Serving the Big Horn Basin for over 100 years
Via Wyoming News Exchange
CASPER — Heather Jacobson is a difficult lawyer to find. She doesn’t advertise. She doesn’t have a web page. Yet, she still has to turn away clients all the time — there are simply too few lawyers to serve everyone’s needs in rural Converse County, where Jacobson practices.
“Each one of those people that I have to turn away I think would also be sitting here to testify if they knew, saying that, ‘Yes, we need more attorneys in this town.’”

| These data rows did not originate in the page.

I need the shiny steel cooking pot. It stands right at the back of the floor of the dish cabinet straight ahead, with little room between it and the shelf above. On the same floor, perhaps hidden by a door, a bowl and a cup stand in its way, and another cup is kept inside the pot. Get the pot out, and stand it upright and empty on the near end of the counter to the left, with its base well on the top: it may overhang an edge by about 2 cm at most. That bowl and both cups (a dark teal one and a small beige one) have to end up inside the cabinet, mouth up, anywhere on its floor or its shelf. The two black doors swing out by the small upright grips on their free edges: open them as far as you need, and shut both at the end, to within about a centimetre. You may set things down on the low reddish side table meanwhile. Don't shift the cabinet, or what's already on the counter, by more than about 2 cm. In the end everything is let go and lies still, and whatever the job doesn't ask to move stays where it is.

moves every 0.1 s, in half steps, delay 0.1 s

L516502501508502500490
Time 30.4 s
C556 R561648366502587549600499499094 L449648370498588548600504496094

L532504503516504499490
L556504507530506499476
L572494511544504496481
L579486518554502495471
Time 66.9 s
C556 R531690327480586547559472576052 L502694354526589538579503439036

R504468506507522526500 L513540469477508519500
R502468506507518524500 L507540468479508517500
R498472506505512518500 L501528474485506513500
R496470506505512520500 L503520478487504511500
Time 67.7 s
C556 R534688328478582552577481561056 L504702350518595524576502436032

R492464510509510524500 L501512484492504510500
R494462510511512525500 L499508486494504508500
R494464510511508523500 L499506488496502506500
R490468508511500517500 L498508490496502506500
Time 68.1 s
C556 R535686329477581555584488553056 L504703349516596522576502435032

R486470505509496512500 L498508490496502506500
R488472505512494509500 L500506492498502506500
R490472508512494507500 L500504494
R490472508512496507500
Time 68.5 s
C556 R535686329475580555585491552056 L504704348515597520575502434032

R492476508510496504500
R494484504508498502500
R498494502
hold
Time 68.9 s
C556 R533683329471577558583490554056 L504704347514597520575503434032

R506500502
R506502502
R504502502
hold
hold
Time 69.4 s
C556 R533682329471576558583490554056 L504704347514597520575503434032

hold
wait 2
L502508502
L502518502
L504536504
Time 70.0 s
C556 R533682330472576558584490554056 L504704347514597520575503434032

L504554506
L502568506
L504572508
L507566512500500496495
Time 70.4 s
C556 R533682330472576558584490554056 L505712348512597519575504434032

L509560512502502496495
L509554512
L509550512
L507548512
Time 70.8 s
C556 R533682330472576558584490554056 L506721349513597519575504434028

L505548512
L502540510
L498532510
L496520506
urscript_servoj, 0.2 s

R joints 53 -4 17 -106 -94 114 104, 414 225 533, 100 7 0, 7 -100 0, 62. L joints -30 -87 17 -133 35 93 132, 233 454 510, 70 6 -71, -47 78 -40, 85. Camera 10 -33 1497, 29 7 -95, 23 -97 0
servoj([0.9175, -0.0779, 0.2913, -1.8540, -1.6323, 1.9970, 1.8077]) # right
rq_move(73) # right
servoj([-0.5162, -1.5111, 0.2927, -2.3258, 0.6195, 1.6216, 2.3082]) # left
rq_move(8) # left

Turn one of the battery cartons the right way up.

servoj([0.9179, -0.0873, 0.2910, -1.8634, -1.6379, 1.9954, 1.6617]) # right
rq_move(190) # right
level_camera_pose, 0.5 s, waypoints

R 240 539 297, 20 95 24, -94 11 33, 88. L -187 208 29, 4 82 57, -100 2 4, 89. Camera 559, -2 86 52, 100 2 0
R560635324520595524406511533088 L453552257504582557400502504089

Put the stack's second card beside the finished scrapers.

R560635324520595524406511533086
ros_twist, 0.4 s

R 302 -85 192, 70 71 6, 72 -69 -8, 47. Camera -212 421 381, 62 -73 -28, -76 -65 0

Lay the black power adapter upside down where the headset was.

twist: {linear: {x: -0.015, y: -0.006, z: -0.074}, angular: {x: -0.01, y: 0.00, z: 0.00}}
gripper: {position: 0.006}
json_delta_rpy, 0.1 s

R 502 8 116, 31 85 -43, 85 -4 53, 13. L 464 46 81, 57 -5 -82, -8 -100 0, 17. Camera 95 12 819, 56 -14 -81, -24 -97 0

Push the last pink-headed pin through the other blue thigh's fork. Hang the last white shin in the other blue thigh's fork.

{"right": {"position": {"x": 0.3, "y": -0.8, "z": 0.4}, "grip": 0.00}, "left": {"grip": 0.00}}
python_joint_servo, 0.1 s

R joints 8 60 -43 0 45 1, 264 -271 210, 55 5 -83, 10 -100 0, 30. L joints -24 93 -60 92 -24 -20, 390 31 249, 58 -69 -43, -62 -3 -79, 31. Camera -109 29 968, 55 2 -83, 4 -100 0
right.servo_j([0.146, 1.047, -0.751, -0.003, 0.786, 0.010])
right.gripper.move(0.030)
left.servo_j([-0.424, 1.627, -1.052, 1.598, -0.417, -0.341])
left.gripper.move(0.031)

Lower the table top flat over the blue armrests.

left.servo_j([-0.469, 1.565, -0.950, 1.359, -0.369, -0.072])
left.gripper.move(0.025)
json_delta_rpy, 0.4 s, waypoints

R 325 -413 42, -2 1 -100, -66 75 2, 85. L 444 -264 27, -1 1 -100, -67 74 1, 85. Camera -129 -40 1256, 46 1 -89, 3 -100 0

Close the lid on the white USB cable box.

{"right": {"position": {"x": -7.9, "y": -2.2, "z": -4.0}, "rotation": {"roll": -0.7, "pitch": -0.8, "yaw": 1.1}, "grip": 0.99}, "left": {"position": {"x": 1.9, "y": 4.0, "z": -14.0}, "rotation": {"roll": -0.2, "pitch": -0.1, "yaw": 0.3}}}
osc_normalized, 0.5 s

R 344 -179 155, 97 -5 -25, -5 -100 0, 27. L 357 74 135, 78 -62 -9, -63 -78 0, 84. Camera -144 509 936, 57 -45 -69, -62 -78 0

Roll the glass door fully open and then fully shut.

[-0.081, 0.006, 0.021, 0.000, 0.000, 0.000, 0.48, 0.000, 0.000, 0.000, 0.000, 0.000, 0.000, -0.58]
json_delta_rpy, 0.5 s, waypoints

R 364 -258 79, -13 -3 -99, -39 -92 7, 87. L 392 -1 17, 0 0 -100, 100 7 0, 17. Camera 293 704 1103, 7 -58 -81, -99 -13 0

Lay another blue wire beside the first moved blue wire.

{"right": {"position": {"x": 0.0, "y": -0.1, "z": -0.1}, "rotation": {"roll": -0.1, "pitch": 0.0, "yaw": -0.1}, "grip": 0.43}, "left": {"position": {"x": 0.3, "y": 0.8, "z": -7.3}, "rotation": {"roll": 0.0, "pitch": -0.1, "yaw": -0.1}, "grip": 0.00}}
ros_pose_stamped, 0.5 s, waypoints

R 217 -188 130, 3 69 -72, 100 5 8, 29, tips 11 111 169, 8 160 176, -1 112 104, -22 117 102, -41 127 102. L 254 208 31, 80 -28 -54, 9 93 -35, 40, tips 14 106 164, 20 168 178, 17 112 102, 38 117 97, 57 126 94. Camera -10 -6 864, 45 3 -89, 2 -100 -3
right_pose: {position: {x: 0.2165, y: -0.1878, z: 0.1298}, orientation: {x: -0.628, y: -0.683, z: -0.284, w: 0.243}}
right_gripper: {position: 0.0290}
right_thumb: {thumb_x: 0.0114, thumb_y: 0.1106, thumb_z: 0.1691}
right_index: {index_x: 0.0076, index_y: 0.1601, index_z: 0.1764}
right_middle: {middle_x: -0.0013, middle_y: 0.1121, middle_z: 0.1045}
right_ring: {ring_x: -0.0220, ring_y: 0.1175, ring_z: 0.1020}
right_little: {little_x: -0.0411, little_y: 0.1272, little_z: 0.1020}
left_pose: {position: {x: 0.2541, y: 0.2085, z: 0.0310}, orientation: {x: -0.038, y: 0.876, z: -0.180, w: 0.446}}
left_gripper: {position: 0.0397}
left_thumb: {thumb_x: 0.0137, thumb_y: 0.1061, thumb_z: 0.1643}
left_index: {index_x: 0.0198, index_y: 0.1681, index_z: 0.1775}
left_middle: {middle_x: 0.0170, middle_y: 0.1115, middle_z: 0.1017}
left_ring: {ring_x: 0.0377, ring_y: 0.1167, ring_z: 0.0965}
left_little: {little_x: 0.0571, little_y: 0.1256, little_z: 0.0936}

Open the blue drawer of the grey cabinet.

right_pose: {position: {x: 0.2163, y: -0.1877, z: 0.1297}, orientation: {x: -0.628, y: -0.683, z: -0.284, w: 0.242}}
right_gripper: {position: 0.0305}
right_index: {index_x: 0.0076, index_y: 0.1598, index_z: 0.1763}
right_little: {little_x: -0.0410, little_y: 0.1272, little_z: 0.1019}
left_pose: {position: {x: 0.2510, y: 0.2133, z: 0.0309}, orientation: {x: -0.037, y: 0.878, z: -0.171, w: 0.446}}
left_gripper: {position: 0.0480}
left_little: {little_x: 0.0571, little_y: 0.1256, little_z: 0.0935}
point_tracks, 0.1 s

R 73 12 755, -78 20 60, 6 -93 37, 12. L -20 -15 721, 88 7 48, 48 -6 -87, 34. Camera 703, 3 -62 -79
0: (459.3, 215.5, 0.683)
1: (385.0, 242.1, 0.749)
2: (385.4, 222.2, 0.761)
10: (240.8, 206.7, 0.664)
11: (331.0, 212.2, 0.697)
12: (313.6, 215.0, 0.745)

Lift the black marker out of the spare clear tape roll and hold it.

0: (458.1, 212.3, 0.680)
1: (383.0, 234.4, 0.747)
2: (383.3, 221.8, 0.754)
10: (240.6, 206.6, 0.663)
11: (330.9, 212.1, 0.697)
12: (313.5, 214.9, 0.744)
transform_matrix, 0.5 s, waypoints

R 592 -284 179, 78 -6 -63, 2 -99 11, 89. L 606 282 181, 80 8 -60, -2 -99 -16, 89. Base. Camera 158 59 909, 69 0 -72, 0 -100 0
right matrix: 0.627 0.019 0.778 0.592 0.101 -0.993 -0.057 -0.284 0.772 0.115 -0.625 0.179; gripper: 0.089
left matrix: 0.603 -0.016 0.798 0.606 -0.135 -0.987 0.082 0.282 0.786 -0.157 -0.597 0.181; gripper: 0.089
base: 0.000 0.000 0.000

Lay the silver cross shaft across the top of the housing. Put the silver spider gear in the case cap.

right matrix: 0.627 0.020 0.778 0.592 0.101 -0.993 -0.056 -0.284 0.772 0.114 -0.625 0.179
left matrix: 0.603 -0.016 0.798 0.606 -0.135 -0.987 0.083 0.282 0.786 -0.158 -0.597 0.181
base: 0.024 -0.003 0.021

Jacobson spoke before the Joint Judiciary Committee on Tuesday in favor of a bill that would create a rural attorney recruitment pilot program — legislation that Wyoming State Bar Counsel Mark Gifford described as “the most tangible thing we have come up with to foster rural practice and serve the needs of rural residents in Wyoming” in his 13 years working for the state bar.
The bill passed in a 8-6 vote on Tuesday and will go to the 2024 budget session for consideration.
A 2020 report from the American Bar Association found that, at the time, there were 54 counties or county equivalents in the U.S. that had no lawyers. Another 182 had one or two of them, and nearly 1,300 counties had less than one lawyer per 1,000 residents. Many of these areas are parts of legal deserts — places where residents have to travel far to access routine legal services.
Wyoming is no exception.
About 70% of the state’s lawyers work in just five Wyoming communities — Cheyenne with 32%, Casper with 12.5%, Jackson with 11.5% and Laramie and Sheridan with the remaining 14%, according to data from the Wyoming State Bar.
Meanwhile, there are eight counties in the state — Converse, Hot Springs, Lincoln, Uinta, Goshen, Weston, Big Horn and Crook counties — that have fewer than 1.2 lawyers per 1,000 people.
Another eight have fewer than 3.9 attorneys per 1,000 people.
What’s more, not all of these attorneys necessarily offer services in the areas that people need, and about 60% of attorneys in underserved areas are over 55 years in age.
Gifford testified that the number of lawyers over 60 has grown by the year — when he first started working for the state bar, about 25% of registered lawyers were over 60, he said. That proportion has risen to over a third.
The legislation passed on Tuesday aims to tackle these challenges through an incentive pilot
program based on current legislation in South Dakota.
Counties that meet certain population and attorney-to-resident ratios could be eligible to participate. Attorneys who live in eligible counties would have to apply to be part of the program. If accepted, they would receive an incentive payment of more than $16,000 each year over five years.
The Wyoming Supreme Court, the participating county and the Wyoming State Bar would divvy up responsibility for those payments.
The pilot program would take effect on July 1, 2024 and have a sunset date of July 1, 2029.
While support for the legislation among lawyers in the room was unanimous, there was consternation among some of the lawmakers about providing incentives to attorneys while not to people in other professions.
More specifically, they were concerned that extending help to one group of professionals would lay the path to doing so for any number of other struggling professions in the state.
“The question is, where do we draw the line?” Rep. Jeremy Haroldson, a Wheatland Republican, asked, questioning if it would be the proper role of government to help draw attorneys to underserved areas. “And if we play this game, we’re gonna find ourselves down a road that we probably can’t turn back from.”
Sheridan Republican Rep. Mark Jennings, meanwhile, emphasized leaving the issue up to the free market.
“Do you want government entanglement to solve a problem where the free market is really the best answer?”
But the free market aside, people have a right to a fair trial, Laramie Democrat Rep. Karlee Provenza said, and the current structure doesn’t give everyone access to that.
What’s more, the matters that attorneys deal with dictate whether or not people have access to their kids, she said. They concern possibly revoking someone’s freedom and liberty.
This story was published on November 14, 2023.